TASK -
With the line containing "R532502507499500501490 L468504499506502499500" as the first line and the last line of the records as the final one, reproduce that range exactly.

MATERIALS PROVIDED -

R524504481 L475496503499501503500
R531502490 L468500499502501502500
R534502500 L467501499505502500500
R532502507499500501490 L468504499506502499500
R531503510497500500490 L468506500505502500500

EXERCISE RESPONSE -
R532502507499500501490 L468504499506502499500
R531503510497500500490 L468506500505502500500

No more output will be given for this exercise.